Brent Ozar: Steven says, “Any suggestions for tracking down the cause of this error; SQL Server failed to connect with error code… to spawn a thread to process a new login or connection?”

Erik Darling: Yeah, baby, you got THREADPOOL. You ran out of worker threads.

Brent Ozar: And where would you go troubleshooting that?

Erik Darling: Well, let’s see. That’s a tough one to catch, because it’s either happening and hitting F5 is really difficult, or it’s not happening and it doesn’t look like anything of the sort is going on. This is where a monitoring tool – actually no, because monitoring tools blank out for that too. Monitoring tools don‘t have threads.

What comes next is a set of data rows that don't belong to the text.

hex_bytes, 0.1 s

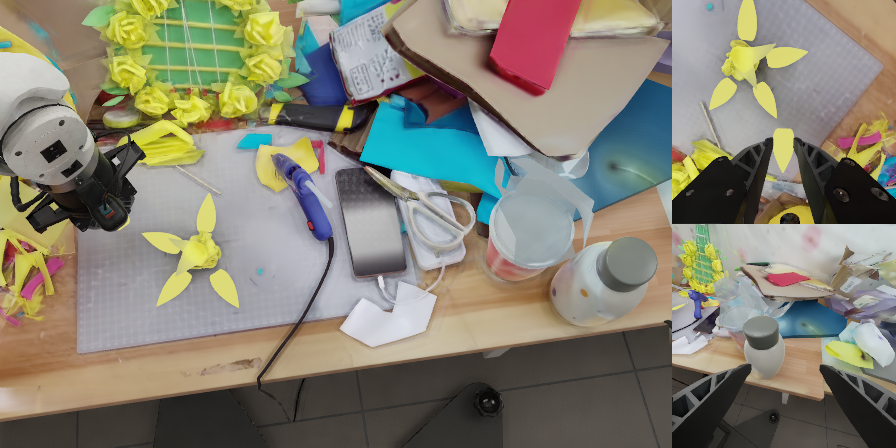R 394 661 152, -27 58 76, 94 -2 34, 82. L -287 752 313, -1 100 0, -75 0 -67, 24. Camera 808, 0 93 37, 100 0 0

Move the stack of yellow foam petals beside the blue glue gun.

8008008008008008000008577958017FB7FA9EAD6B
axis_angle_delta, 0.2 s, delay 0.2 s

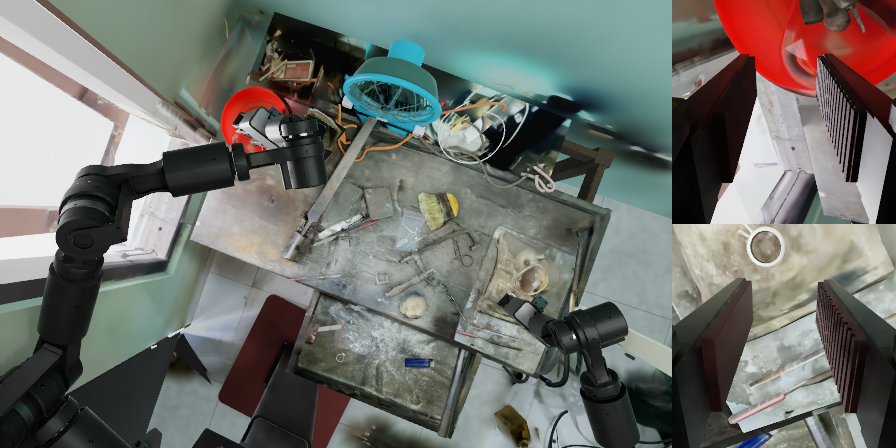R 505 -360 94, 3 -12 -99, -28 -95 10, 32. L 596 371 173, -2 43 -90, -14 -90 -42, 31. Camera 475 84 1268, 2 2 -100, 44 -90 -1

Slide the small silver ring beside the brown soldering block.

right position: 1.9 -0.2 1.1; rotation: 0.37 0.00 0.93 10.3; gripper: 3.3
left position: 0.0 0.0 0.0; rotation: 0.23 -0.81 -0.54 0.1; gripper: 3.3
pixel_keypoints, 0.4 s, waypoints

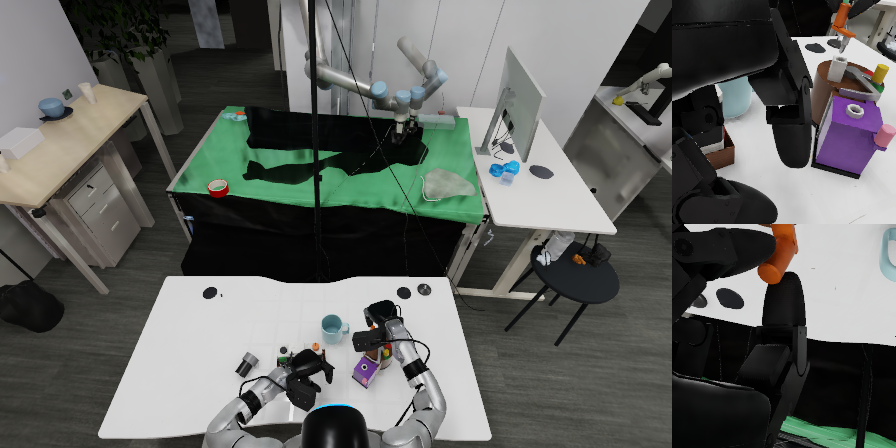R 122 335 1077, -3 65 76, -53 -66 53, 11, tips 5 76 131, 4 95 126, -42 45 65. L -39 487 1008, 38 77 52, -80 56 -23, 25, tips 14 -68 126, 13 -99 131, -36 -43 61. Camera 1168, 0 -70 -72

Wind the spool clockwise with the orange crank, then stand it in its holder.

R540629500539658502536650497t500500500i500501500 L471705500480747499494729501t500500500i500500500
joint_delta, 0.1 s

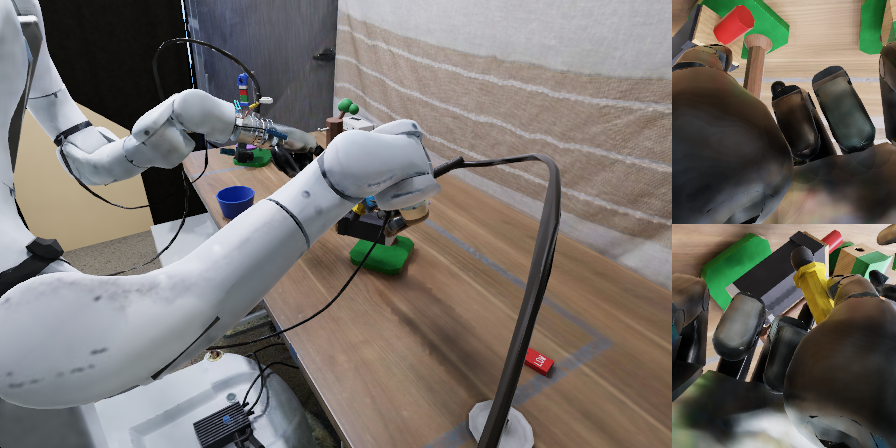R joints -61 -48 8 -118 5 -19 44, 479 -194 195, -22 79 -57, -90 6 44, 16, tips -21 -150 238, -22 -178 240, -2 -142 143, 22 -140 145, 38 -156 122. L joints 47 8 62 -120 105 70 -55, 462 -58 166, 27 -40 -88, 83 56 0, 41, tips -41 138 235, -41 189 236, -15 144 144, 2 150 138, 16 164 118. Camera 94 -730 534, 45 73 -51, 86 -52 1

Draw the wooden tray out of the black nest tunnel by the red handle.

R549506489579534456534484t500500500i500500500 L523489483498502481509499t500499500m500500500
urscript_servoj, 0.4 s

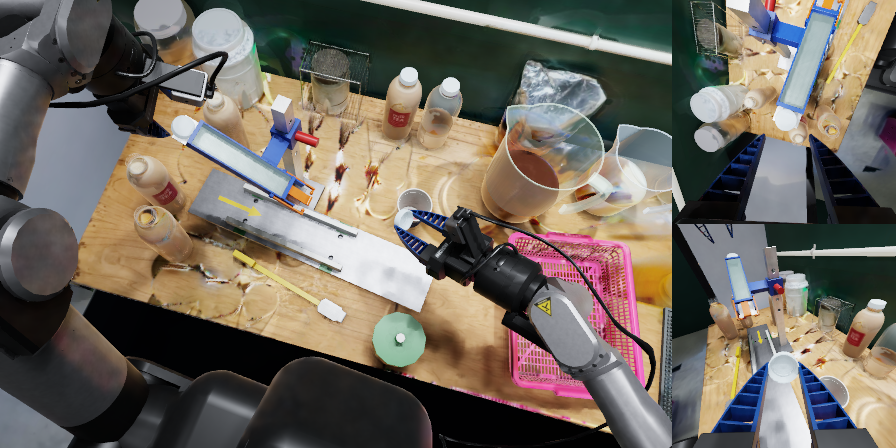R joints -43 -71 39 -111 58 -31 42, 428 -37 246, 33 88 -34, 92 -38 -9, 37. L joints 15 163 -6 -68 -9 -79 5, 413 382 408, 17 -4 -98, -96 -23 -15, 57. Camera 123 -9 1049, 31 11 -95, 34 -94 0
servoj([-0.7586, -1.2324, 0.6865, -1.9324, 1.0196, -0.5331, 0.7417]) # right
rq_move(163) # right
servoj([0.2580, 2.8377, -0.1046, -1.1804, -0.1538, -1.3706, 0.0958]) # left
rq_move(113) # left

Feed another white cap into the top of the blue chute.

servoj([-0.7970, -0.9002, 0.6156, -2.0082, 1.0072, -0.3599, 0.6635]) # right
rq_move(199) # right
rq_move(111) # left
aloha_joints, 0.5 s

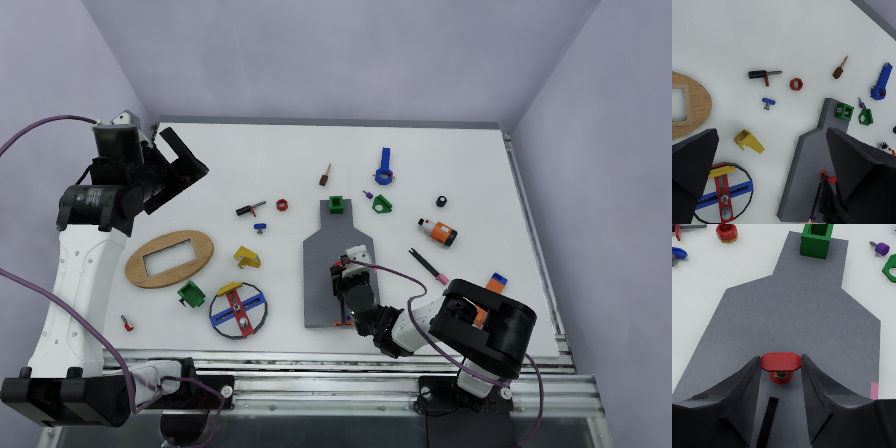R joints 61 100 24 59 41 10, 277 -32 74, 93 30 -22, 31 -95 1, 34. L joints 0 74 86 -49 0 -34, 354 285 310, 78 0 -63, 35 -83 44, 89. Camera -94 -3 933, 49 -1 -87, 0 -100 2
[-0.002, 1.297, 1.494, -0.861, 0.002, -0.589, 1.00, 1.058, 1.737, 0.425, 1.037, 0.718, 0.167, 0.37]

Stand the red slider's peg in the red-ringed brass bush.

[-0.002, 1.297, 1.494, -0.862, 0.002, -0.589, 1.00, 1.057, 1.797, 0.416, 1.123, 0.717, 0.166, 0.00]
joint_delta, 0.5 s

So this is where the remote DAC comes in really handy, because I would pay attention to when you see this in the error log. I would pay attention to your wait stats. So if you see this THREADPOOL wait inching up, then you need to have the remote DAC turned on, unless you’re connecting locally. But hopefully, you’re not already peeing into a server with THREADPOOL issues and running Management Studio and doing other stuff. So I’m going to assume that you’re a good person and you’re running remote SSMS to get into the server.

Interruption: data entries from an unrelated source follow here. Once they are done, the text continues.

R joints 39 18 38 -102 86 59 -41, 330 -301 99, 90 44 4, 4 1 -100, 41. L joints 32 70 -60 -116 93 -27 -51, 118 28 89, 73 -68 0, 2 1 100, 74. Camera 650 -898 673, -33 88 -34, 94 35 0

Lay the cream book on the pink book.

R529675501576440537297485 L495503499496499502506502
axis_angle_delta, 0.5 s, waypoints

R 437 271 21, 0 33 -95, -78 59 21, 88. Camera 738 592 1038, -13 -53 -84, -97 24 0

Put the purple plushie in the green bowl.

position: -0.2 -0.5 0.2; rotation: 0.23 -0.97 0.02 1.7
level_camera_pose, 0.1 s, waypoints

Turn on the remote DAC, get in there, use sp_BlitzWho or sp_WhoIsActive. Hit F5 when things start to go south or if you notice things getting weird, and you’ll be able to catch all the THREADPOOL goodness in action. THREADPOOL is, like I said, running out of worker threads. Don’t try to adjust the max worker threads, sys.configuration_option, because what that does is basically – picture 30 kids screaming in a classroom. If you turn that up, you just add more screaming kids to the classroom. It might fix the THREADPOOL, but your CPU’s not just overwhelmed with screaming kids. So don’t do that.

It really comes down to, usually, figuring out if the number of CPUs you have is good for your workload, which if you’re hitting THREADPOOL it most likely isn’t. And then, of course, tuning queries and indexes to prevent the kind of awful blocking scenarios that go on, because typically, when we see folks hitting THREADPOOL issues, it’s a lot of parallel queries starting up, running, reserving threads and getting blocked. And those threads don’t get given back, right. Those threads are reserved for those queries until the queries are done with them. So you just have all these queries piling up, reserving threads, blocked, sitting there doing nothing. The server might look bored too because it’s not doing anything. But anyway, that’s where I’d look.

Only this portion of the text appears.